There is a useful tool for printing out decay trees, which you can pass the top level particle to and it will print out the full decay tree etc:

>>> print_decay = appMgr.toolsvc().create(
...   'PrintDecayTreeTool', interface='IPrintDecayTreeTool'
... )
...
>>> print_decay.printTree(candidates[0])

With our candidates in hand, it would be nice to be able to retrieve and compute the variables we need for an analysis. On to LoKi functors!

Fast DST browsing

While here we have discussed for pedagogical reasons all the configuration options needed in order to browse a DST file, in your daily life as a physicist it is often useful to use the bender application that belongs to the Bender project.

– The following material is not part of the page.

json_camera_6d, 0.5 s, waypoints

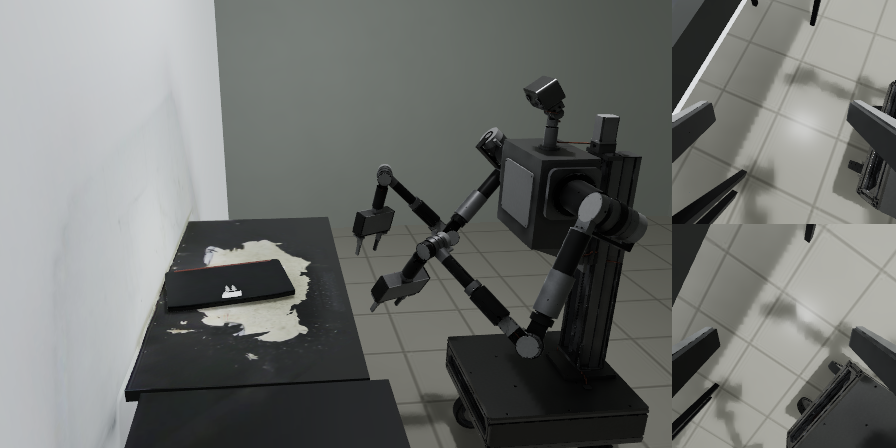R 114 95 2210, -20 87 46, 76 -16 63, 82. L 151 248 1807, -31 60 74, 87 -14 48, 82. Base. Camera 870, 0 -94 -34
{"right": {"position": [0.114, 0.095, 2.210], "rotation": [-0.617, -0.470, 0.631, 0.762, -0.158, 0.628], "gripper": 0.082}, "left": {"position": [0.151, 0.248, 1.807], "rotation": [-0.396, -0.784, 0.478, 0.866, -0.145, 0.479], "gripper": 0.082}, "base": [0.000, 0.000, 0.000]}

For example, to explore the DST we could have simply done:

lb-run Bender/latest bender -d 2016 00070793_00000001_7.AllStreams.dst

where -d 2016 is the DataType flag. This leaves us in a prompt in which we can proceed as discussed in this lesson, with the advantage that some functions are already provided for us, such as seekStripDecision (which replaces our advance) or ls and get, which allow to list and get TES locations. Other examples of useful functions are listed in the bender starting banner.

Bender also provides a useful command dst-dump, which is a quick way of figuring out what objects are present on a DST and where. Try out:

lb-run Bender/latest dst-dump -d 2016 -f -n 100 00070793_00000001_7.AllStreams.dst

The -f option tells Bender to try and “unpack” the locations such as /Event/AllStreams/pPhys/Particles that we mentioned above, while -n 100 tells it to only process the first 100 events on the DST. Give this a try if you’re ever stuck figuring out where your candidates are hiding!

Configuration debugging

You can run an interactive exploration session using whatever application configuration you like, which can come in handy if your DecayTreeTuple isn’t behaving how you expect.

As long as all your configuration comes before the GP.AppMgr() line, that configuration will be included in the exploration session.